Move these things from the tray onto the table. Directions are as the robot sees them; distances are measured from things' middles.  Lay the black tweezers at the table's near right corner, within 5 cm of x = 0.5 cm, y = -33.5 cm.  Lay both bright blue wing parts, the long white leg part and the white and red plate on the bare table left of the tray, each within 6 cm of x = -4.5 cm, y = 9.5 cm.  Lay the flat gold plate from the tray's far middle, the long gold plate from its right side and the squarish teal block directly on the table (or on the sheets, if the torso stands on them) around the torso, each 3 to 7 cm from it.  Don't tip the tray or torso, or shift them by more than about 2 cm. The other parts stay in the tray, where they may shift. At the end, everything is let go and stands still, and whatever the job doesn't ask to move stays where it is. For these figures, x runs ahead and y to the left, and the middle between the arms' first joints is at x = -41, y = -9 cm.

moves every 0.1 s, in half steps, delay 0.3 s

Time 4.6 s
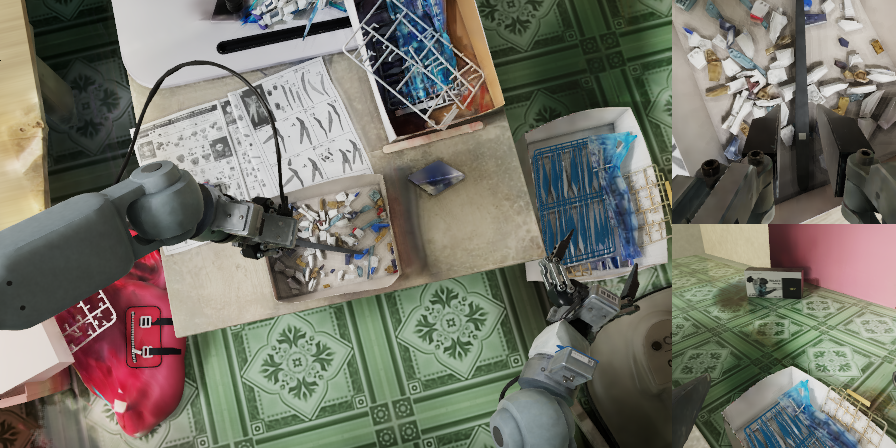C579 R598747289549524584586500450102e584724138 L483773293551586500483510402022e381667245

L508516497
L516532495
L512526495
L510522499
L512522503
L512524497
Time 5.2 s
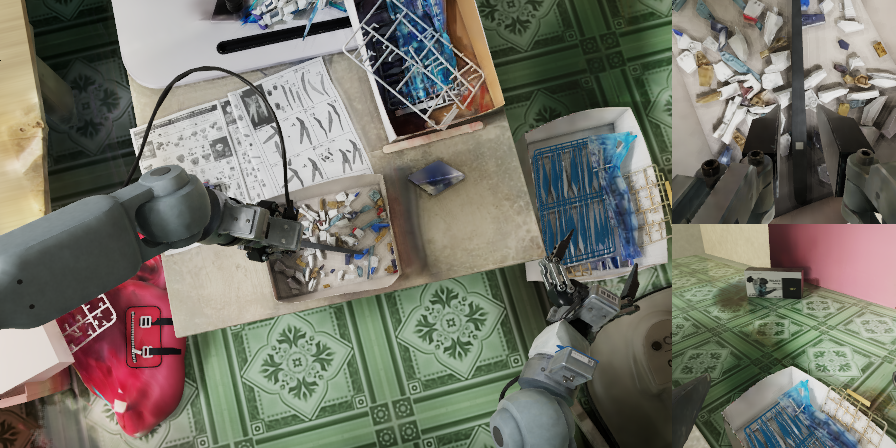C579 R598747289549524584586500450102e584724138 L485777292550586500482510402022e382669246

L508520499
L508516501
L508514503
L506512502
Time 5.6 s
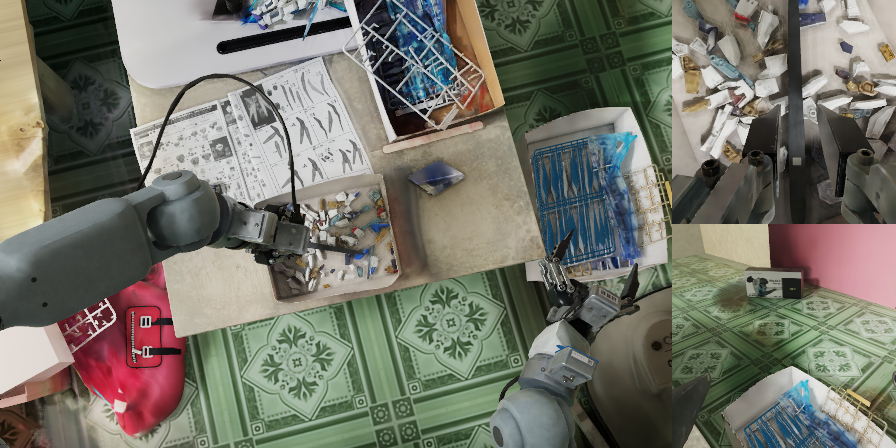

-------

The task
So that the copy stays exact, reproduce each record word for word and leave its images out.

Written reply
Move these things from the tray onto the table. Directions are as the robot sees them; distances are measured from things' middles.  Lay the black tweezers at the table's near right corner, within 5 cm of x = 0.5 cm, y = -33.5 cm.  Lay both bright blue wing parts, the long white leg part and the white and red plate on the bare table left of the tray, each within 6 cm of x = -4.5 cm, y = 9.5 cm.  Lay the flat gold plate from the tray's far middle, the long gold plate from its right side and the squarish teal block directly on the table (or on the sheets, if the torso stands on them) around the torso, each 3 to 7 cm from it.  Don't tip the tray or torso, or shift them by more than about 2 cm. The other parts stay in the tray, where they may shift. At the end, everything is let go and stands still, and whatever the job doesn't ask to move stays where it is. For these figures, x runs ahead and y to the left, and the middle between the arms' first joints is at x = -41, y = -9 cm.

moves every 0.1 s, in half steps, delay 0.3 s

Time 4.6 s
C579 R598747289549524584586500450102e584724138 L483773293551586500483510402022e381667245

L508516497
L516532495
L512526495
L510522499
L512522503
L512524497
Time 5.2 s
C579 R598747289549524584586500450102e584724138 L485777292550586500482510402022e382669246

L508520499
L508516501
L508514503
L506512502
Time 5.6 s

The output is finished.